Luego está la opción de la cuenta custodial. Así funciona: un adulto abre y gestiona la cuenta, pero tú en realidad eres el dueño de todo lo que hay dentro. El adulto toma las decisiones de inversión—al menos inicialmente—pero puede involucrarte en esas decisiones y enseñarte en el proceso. Cuando alcanzas la mayoría de edad (usualmente 18 o 21 años, dependiendo de tu estado), la cuenta pasa a ser completamente tuya. Aquí también hay ventajas fiscales, que vale la pena mencionar. Las cuentas custodiales vienen en dos sabores: cuentas UGMA (Ley de Regalos Uniformes a Menores), que contienen activos financieros como acciones y ETFs, y cuentas UTMA (Ley de Transferencias Uniformes a Menores), que también pueden contener propiedades como bienes raíces. La mayoría de los estados reconocen ambas, aunque algunos han optado por no aceptar UTMA.
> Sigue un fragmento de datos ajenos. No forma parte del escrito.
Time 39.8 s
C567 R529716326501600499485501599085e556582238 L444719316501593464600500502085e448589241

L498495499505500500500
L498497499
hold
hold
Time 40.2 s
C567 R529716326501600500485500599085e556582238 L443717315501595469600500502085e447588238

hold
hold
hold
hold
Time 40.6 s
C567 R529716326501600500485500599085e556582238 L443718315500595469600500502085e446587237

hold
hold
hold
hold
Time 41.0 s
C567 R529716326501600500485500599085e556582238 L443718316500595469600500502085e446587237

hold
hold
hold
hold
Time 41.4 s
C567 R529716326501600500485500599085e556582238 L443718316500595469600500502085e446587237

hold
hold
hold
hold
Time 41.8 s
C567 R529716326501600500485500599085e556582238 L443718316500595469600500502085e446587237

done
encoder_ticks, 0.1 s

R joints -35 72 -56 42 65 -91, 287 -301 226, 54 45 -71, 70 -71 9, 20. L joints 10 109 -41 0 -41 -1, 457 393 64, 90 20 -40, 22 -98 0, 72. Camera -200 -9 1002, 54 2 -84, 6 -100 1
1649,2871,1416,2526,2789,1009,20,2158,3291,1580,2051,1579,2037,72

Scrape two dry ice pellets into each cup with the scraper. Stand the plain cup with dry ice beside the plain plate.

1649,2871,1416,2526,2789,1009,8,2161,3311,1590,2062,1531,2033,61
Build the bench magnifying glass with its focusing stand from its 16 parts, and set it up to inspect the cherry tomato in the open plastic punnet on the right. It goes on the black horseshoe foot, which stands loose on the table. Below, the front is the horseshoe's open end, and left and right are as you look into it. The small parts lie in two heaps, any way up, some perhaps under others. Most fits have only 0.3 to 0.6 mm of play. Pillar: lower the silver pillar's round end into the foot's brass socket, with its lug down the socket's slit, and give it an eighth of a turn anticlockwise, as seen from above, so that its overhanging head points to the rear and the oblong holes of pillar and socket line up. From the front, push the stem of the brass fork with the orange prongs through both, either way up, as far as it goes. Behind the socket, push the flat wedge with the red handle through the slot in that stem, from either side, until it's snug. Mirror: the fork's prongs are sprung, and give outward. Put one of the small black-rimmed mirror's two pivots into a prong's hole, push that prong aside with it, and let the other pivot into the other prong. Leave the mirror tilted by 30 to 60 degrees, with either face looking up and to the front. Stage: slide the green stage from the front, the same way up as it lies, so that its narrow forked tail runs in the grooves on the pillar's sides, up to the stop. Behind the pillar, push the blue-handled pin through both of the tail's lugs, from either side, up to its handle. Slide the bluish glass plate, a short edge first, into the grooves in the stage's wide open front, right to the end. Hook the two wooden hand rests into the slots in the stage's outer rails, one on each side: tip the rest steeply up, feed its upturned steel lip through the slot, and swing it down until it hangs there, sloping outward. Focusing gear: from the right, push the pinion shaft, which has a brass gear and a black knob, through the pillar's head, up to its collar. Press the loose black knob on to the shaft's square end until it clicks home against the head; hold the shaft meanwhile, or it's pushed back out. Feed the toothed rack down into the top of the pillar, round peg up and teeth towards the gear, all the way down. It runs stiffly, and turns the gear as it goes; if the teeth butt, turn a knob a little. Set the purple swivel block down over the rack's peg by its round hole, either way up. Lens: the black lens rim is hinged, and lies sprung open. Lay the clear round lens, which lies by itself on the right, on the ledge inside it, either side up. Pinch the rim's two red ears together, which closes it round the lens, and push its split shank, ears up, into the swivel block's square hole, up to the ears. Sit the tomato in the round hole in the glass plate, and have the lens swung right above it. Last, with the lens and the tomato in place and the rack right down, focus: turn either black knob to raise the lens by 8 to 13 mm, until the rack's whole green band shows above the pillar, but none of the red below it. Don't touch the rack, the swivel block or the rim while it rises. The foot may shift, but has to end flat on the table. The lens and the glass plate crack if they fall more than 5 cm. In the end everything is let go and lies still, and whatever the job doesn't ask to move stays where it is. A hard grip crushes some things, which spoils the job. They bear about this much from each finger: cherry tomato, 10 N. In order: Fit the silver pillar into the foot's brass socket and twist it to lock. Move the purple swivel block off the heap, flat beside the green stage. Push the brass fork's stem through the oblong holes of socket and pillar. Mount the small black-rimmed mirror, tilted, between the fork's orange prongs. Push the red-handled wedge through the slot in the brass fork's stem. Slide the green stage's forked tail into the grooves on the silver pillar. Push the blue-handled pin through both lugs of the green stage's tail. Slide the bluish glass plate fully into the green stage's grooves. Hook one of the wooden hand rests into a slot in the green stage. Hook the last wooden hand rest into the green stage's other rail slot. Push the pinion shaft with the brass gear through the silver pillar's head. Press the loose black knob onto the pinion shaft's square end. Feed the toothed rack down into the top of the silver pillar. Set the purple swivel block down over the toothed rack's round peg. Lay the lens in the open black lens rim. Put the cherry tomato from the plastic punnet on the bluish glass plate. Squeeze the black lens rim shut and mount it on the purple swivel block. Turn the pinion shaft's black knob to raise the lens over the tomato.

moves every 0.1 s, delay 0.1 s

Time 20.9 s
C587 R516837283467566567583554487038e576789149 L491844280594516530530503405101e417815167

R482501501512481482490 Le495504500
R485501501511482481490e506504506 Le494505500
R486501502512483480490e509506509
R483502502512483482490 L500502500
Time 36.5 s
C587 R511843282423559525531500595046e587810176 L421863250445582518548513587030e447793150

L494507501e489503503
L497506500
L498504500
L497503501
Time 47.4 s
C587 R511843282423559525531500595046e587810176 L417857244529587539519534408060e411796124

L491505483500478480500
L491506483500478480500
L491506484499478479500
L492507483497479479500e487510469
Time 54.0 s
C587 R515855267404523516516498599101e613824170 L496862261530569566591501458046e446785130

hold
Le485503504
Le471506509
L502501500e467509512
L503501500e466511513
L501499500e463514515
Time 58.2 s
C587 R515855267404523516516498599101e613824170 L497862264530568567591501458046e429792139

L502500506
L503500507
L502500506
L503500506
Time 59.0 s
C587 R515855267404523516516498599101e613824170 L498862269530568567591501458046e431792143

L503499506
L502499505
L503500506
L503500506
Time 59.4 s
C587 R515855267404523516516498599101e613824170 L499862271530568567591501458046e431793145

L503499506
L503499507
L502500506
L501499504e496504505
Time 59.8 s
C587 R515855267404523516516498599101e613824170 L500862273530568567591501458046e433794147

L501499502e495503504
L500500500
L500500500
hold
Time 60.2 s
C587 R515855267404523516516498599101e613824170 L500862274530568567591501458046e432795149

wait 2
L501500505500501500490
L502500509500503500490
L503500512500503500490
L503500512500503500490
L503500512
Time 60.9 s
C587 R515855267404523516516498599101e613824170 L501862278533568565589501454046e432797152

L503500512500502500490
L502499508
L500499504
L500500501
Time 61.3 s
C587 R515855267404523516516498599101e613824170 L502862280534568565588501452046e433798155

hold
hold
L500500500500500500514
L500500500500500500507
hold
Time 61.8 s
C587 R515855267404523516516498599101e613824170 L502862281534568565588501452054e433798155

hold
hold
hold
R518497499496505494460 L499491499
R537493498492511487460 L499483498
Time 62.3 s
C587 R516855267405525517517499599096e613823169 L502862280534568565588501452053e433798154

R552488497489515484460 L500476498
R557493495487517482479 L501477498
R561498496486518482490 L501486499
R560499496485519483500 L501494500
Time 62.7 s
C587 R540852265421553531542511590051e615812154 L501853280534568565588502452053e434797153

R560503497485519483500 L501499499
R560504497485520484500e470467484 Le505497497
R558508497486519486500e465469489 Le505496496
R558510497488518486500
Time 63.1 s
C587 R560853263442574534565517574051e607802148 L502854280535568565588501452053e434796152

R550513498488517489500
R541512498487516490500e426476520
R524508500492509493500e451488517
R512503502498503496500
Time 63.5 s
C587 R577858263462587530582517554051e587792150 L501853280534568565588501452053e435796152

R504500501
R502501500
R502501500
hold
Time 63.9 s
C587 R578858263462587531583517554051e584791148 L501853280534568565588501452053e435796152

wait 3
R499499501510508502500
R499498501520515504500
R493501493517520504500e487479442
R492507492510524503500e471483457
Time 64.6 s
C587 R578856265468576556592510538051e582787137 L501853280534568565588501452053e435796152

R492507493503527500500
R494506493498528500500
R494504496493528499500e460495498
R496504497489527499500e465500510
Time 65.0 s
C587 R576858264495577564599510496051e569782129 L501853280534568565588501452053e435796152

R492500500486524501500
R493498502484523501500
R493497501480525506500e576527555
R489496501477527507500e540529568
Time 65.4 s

Si tienes ingresos ganados por un trabajo, cuidar niños, dar clases particulares, o algo por el estilo, hay otra opción que vale la pena considerar: una Roth IRA custodial. La edad para invertir en acciones a través de una Roth IRA prácticamente no tiene mínimo—solo necesitas tener ingresos ganados. En 2023, podías contribuir hasta $6,500 al año (o lo que hayas ganado, lo que sea menor). ¿Lo mejor de una Roth? Contribuyes con dinero sobre el que ya pagaste impuestos, pero luego crece completamente libre de impuestos. Cuando eres joven y no ganas mucho, probablemente estás en una categoría impositiva baja, así que asegurar esas tasas temprano es en realidad una estrategia genial. E*Trade hace que sea bastante sencillo configurar una Roth IRA custodial para menores.

Una vez que tienes una cuenta configurada, ¿en qué deberías invertir realmente? Si eres joven, tienes tiempo de tu lado, así que las inversiones enfocadas en el crecimiento tienen más sentido. Las acciones individuales pueden ser emocionantes—literalmente compras una parte de una empresa—pero conllevan un riesgo real. Los fondos mutuos distribuyen ese riesgo entre docenas o cientos de acciones, lo cual es más seguro pero generalmente tiene tarifas anuales. Los fondos cotizados (ETFs) son similares a los fondos mutuos pero se negocian durante el día como las acciones. Muchos ETFs son fondos indexados, lo que significa que solo siguen un índice de mercado, y tienden a ser más baratos que los fondos gestionados activamente.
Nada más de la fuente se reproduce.